The object model was developed by Incyte Genomics researchers in an effort to improve its database efforts. The key, according to Holt, was Incyte’s decision to “model science correctly.” If the company had chosen to build the model around its own data, “then I don’t think this would be the powerful platform that it is,” said Holt.
Acero doesn’t stress wrapper writing, but intends to partner with content and application providers to link their resources into the system, either by writing applications within GKP’s desktop environment or to the company’s API.
What Do Customers Want?
But as the turbulent bioinformatics market continues to demonstrate, even the best technology is no guarantee of a successful business, and the data integration field is a prime example of the biggest obstacle most vendors face today — in-house development.
Both GeneticXchange’s Donnelly and Acero’s Holt concede that their biggest competitors are in-house integrators writing their own Perl- or Java-based scripts. In many cases, even potential customers who are attracted to a vendor’s technology won’t buy because they’ve invested too much time and money into their own solution. Furthermore, according to Donnelly, there’s the further challenge of “guilt by association” with failed integration companies of yesteryear.
Richard Scott, head of cheminformatics at De Novo Pharmaceuticals, told BioInform that “build” won out over “buy” for his company because “we wanted flexibility for our choices for third-party applications for each type of data domain.” Scott put together an integration team at the young company to build a “virtual warehouse” based on Oracle, an off-the- shelf application server, and Java.
Scott said De Novo shopped around for some commercial solutions, and based its purchasing decisions based on technology that adhered to open standards. Tools based on proprietary formats were not an option, he said.

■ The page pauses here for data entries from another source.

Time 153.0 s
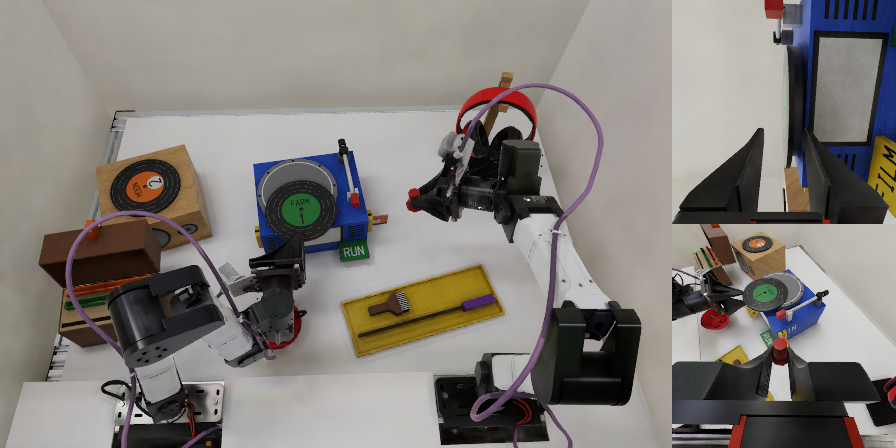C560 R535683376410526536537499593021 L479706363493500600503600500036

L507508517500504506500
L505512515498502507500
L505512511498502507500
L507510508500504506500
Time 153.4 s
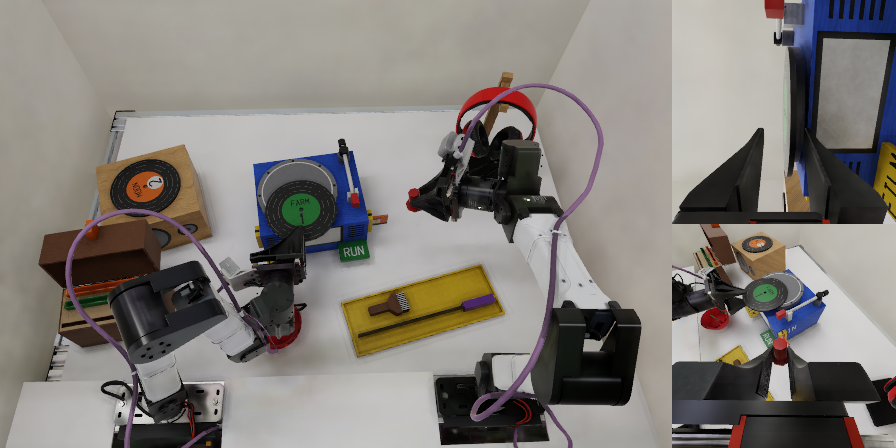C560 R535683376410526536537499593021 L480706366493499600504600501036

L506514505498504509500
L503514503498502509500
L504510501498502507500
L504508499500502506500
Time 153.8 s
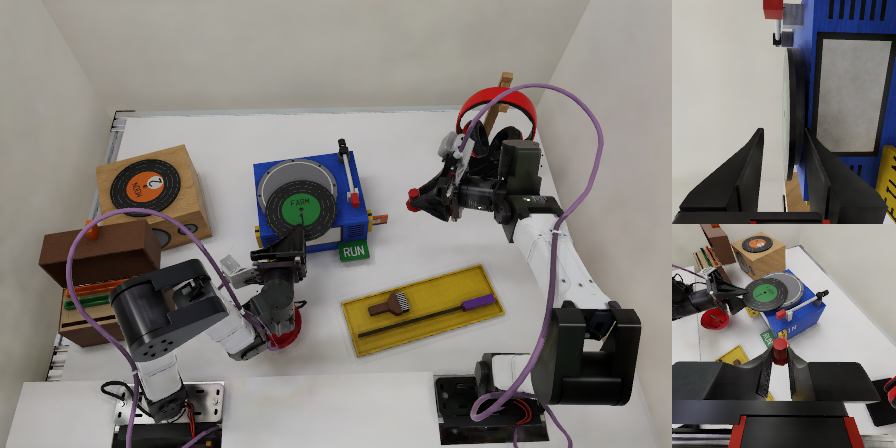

Scott summed up the demands that helped him construct De Novo’s system: “Users want unfettered access to their data that they’re interested in. They don’t want complex GUIs. They want their tools to be robust, and they want to get to where they want very quickly.”
Success in the marketplace for new data integration vendors will depend not only on their ability to meet these needs, but to do it better and cheaper than companies can on their own. Holt said that Acero is ready for that challenge, noting that it’s only a matter of time before customers paying highly skilled bioinformaticists to write Java-based integrations “look at our costs versus what they will spend in maintenance and realize they can put these people back into their core strengths of doing science.”